Following the CDM of the Kyoto Protocol guidelines (UNFCCC 2002), we define forest as an area with vegetation higher than 5 m and with cover that exceeds 30% of the 1 ha grid cells. We developed the FDI to map different degrees of forest degradation and improve the IMF based on Landsat imagery. The average biomass loss from degradation based on our study is much larger (up to 50%) than what is reported in the literature for selectively logged forests in Kalimantan (3%–15%) (Sasaki and Putz 2009, Kronseder et al 2012, Pearson et al 2014). Using the FDI index, we were able to delineate the lightly and moderately degraded forests within the Landsat land cover map that closely capture the selectively logged forests. However, other types of degradations due to different logging intensity (Pearson et al 2014), fragmentations, loss of biomass from edge effects, and fire, reported from our study, must be considered as degradation in accounting for carbon loss and emissions in the region.

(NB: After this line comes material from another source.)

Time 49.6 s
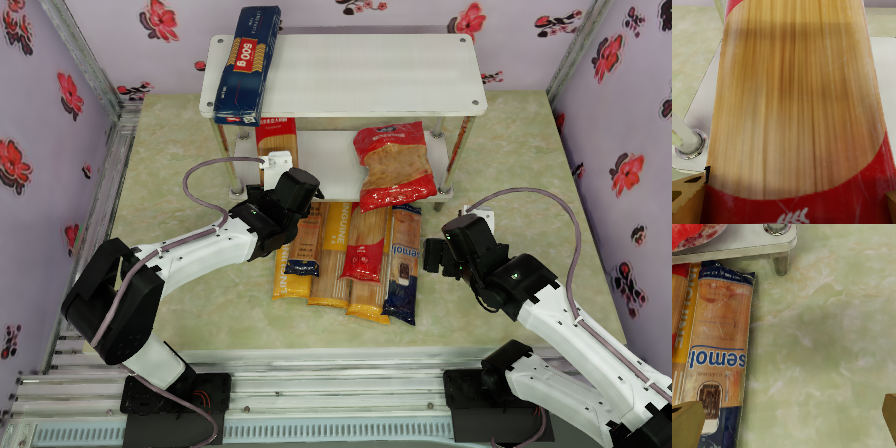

Based on the RF map, the intact and light degraded forests cover (11.78 Mha) approximately the same size area of moderate to severe degraded forests combined (10.53 Mha), suggesting a large area of dryland forests with significant potential for carbon sequestration. By focusing on dryland forests, the total carbon stored in about 22.3 Mha of forests is approximately 3.1 PgC (using average AGB of 284.5 Mgha⁻¹ from table 1, and the carbon fraction of 0.48). The emission factors associated with degradation can be calculated by the difference between the average carbon storage of intact and degraded forests that multiplied by the area occupied by the degraded forests provide the carbon sequestration or storage potential of degraded forests. We find the storage potential of degraded forests to be about 0.8–1.1 PgC depending on emission factors calculated from lidar or RF map. Kalimantan degraded forests have significantly larger storage potential per ha (70.2 MgCha⁻¹) than the entire Latin America second-growth forests of age 1 to 60 years (35.33 MgCha⁻¹) and over a shorter period of time (Chazdon et al 2016).